The number of babies born so far in 2014 has increased nearly 30 percent compared to the same period in 2013, Ba Hua, professor of obstetrics and gynecology with People's Hospital of Liaoning province, told Liaoning Daily.

Weihai Evening News had a similar report that, through October of this year, more than 240 babies were born each month at People's Hospital in Rongcheng city, which is double the number of that in 2013, overworking the medical staff.

Lanzhou is going to embrace a baby boom at the end of 2014, but the wards have already been overcrowded of pregnant women, Lanzhou Morning Post reported.

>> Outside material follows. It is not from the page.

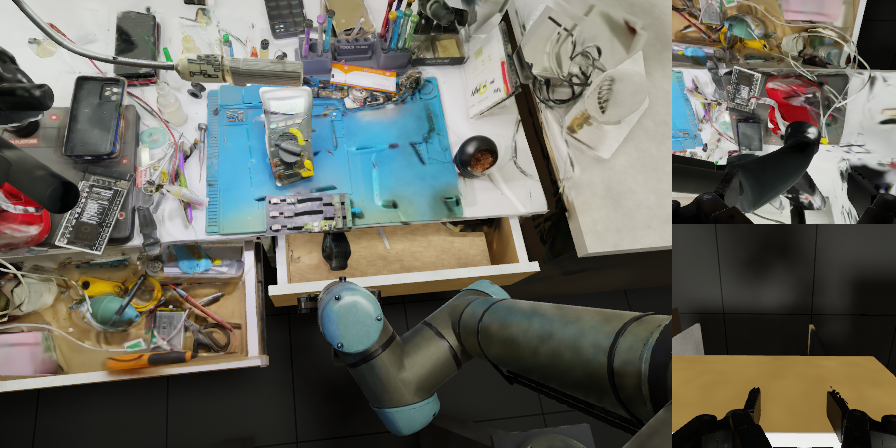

Journalist from Qi Lu Evening News surveyed a random sampling recently at Maternal and Child Health Hospital and Mining Bureau Hospital in Zaozhuang city of East China's Shangdong province. It showed that 18 out of 25 expectant mothers would like to have their child by cesarean delivery before the arrival of the Year of the Sheep.

Similar news reports can also be easily found in other cities around the country.

Famous people born in the Year of the Sheep

Li Shimin, born in 559 and known as the Emperor Taizong of the Tang Dynasty, was one of the greatest emperors in Chinese history.

Mo Yan, born in 1955, is a famous Chinese author and China's first Nobel laureate in literature.

Celebrities like Chen Daoming (1955), Chow Yun-fat (1955), Liu Xiaoqing (1955), Jay Chou (1979), and Zhang Ziyi (1979) were born in the Year of the Sheep.

What they say

Gu Jun,professor of social science with Shanghai University, said that it's unscientific to connect people's fate to their year of birth. Meanwhile, flocking to have babies in the same year not only exhausts hospital resources and causes inconvenience to pregnant women, it also arouses other social problems. These include fiercer competition for good schools, colleges, and employment for the children born in that year.

Liu Ciyuan, a researcher at the National Time Service Center of the Chinese Academy of Science, said that it makes no sense, and a man's fortune is in his own hands, which has nothing to do with birth signs.

Netizen "ren jian si yue tian 525" comments: the birth sign only refers to a particular year and how come so many people believe in the superstition. I was born in the Year of the Sheep, so was my boyfriend and the actress Gao Yuanyuan. How wonderful it is!

Netizen "chunfengshili-buruni" comments: I was born in the Year of the Sheep, so were my peers. The view has no scientific foundation; otherwise all the people born in the Year of the Sheep wouldn't live. Moreover, those miserable people cannot be all born in the Year of the Sheep?